To use this model on the command line, see [WSInfer-MIL](https://github.com/kaczmarj/wsinfer-mil).

Alternatively, you may use PyTorch on ONNX to run the model. First, embed 128um x 128um patches using CTransPath. Then pass the bag of embeddings to the model.

```python
import onnxruntime as ort
import numpy as np
embedding = np.ones((1_000, 768), dtype="float32")
ort_sess = ort.InferenceSession("model.onnx")
logits, attention = ort_sess.run(["logits", "attention"], {'input': embedding})
```

## Model performance

The model achieved an AUROC of 0.85 on the full test set.
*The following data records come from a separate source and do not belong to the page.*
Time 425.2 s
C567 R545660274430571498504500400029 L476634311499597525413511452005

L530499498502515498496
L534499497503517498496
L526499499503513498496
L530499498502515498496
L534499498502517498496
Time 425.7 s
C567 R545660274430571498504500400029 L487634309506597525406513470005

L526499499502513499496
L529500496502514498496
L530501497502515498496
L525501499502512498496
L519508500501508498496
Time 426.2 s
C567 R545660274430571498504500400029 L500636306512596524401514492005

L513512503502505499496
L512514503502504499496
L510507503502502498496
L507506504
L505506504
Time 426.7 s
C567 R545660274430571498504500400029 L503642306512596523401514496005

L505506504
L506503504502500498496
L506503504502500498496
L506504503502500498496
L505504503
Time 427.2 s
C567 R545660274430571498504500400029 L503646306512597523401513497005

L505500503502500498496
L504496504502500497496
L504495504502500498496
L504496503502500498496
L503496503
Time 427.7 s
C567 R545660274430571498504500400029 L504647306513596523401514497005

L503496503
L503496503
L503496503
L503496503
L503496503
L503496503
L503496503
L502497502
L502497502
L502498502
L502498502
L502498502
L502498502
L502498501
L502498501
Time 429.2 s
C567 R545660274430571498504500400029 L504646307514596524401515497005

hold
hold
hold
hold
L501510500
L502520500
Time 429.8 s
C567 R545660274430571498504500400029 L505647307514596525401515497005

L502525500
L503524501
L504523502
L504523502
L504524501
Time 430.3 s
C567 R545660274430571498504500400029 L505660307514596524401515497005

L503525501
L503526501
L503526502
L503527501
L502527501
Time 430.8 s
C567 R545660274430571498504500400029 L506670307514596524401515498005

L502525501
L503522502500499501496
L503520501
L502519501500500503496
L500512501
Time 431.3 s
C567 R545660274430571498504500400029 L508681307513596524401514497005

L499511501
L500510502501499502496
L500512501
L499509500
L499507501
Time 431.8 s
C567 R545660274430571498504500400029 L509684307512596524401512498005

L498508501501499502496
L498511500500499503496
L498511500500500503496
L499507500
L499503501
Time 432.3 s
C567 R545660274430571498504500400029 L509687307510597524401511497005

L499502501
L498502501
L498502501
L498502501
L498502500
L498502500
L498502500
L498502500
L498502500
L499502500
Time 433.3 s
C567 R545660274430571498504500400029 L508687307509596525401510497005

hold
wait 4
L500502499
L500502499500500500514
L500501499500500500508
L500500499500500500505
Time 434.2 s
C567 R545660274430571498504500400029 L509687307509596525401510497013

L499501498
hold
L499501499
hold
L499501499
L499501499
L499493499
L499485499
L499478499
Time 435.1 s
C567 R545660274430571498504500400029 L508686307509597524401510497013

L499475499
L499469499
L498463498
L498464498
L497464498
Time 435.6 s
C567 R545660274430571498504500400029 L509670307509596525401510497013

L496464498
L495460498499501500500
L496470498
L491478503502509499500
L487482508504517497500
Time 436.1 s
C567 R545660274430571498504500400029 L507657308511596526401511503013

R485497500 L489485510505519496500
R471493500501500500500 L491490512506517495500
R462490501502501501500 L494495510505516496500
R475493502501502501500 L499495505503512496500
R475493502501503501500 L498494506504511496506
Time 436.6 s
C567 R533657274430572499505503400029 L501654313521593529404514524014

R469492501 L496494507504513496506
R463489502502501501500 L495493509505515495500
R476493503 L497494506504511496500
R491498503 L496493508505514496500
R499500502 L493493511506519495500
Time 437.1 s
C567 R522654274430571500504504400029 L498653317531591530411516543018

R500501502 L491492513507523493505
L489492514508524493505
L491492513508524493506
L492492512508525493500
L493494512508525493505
Here are the AUROC values per TCGA study. NaN values are present wherever there was only a single class present in the ground truth labels.

- ACC: 0.750
- BLCA: 0.597
- BRCA: 0.862
- CESC: 0.562
- COADREAD: 0.742
- ESCA: 0.643
- GBM: 0.792
- HNSC: 0.599
- KIRC: 1.000
- KIRP: nan
- LGG: 0.763
- LIHC: 0.769
- LUAD: 0.842
- LUSC: 0.610
- OV: 0.708
- PAAD: 0.787
- PCPG: nan
- PRAD: 0.657
- SARC: 0.762
- SKCM: 0.722
- STAD: 0.716
- TGCT: nan
- THCA: nan
- THYM: nan
- UCEC: 0.825

# Intended uses

This model is ONLY intended for research purposes.

**This model may not be used for clinical purposes.** This model is distributed without warranties, either express or implied.